A survey for Nottingham University's School of Politics found just one person in 20 saying they trusted tabloid journalists to tell the truth, and a rise in those saying they trusted lawmakers, the first since 2006. It was conducted immediately after Parliament's Culture Committee called News Corp. Chief Executive Officer Rupert Murdoch and his son James in July to explain hacking at the News of the World tabloid.

The July 4 revelation that the newspaper hacked a murdered girl's voicemail forced its closure and led to high-level resignations from the company and the abandonment of its bid for British Sky Broadcasting Group. By contrast, it offered lawmakers the chance to fight back against the press after years of defending themselves over scandals including their expenses.

"Trust in journalists -- both broadsheet and tabloid -- is down by around a quarter," Nottingham academics Jonathan Rose and Cees van der Eijk wrote in an analysis of the figures. "If trust in newspaper journalists and the police has fallen, there has been a remarkable resurgence in trust for politicians. Whatever the partisan effect of the scandal, the political class as a whole appears to have benefited from it."
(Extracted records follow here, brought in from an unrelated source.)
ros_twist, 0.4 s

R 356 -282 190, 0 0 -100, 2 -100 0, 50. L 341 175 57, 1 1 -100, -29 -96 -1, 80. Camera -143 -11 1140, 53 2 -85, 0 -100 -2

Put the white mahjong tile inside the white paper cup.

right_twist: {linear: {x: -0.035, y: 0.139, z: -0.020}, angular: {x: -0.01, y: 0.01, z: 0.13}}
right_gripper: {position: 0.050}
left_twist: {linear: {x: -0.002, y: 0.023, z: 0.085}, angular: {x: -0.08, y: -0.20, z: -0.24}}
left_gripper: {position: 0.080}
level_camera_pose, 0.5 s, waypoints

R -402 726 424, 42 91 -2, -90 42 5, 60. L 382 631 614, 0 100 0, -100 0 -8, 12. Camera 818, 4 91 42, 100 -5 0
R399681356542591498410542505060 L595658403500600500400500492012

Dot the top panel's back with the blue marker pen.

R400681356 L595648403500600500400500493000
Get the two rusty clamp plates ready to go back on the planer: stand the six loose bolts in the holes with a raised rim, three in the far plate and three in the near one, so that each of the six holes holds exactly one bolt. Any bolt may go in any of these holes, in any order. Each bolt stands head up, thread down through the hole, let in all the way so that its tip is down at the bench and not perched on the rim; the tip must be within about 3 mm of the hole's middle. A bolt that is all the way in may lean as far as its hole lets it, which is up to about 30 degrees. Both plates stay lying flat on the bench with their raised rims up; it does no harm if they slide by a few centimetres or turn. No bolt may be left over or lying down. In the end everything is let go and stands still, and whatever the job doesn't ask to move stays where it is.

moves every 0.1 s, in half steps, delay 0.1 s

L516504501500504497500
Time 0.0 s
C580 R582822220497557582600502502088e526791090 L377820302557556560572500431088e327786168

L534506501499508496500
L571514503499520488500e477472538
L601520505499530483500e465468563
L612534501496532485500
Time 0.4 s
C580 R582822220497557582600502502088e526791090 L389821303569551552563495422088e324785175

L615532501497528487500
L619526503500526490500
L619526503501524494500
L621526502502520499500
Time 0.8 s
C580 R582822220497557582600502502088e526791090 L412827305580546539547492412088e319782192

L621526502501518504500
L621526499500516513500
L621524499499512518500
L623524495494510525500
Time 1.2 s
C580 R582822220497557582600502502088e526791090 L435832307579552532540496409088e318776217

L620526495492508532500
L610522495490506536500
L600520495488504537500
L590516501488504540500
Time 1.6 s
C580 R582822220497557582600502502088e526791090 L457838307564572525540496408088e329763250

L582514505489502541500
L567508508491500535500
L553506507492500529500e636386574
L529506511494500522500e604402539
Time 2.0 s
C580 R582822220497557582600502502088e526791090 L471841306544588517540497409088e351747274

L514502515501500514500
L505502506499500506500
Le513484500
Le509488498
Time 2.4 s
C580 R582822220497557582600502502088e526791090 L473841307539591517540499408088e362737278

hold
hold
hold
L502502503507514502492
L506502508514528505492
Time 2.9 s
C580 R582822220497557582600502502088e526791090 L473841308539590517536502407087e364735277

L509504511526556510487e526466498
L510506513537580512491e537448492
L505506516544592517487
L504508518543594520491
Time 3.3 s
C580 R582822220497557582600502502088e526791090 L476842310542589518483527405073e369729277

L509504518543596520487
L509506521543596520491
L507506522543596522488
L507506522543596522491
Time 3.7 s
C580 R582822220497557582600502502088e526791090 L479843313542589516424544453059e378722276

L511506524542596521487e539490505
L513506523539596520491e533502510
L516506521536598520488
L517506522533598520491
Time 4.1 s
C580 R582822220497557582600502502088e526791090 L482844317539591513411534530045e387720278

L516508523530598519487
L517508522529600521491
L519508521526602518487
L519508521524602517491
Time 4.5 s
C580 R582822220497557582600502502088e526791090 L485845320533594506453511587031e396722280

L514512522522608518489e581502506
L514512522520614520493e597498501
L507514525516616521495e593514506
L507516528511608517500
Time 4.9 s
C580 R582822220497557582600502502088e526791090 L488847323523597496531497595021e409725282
That's a turnaround from polling data published yesterday by the Committee on Standards in Public Life covering the years 2004 to 2010 that showed decreases in those saying they trusted elected lawmakers. That report also showed increases in the number of people saying they trusted both tabloid and broadsheet journalists to tell the truth.

"It may be that the rise in confidence in journalists is linked to their perceived role in exposing the expenses scandal," the committee wrote. The body acts as an adviser to the government. Its figures aren't directly comparable with the Nottingham study.

According to Rupert Murdoch, this lost of trust wasn't what he hoped to achieve with his newspapers. When he appeared before the committee on July 19, describing it as "the most humble day of my life," he talked about his pride in his father, the journalist Keith Murdoch, who exposed army incompetence during World War I. "He, just before he died, bought a small paper, specifically in his will saying that he was giving me the chance to do good," Murdoch said.

YouGov interviewed 2,551 adults online Nov. 15-20, 2010, for the standards committee and 2,012 adults July 15-16 for Nottingham University.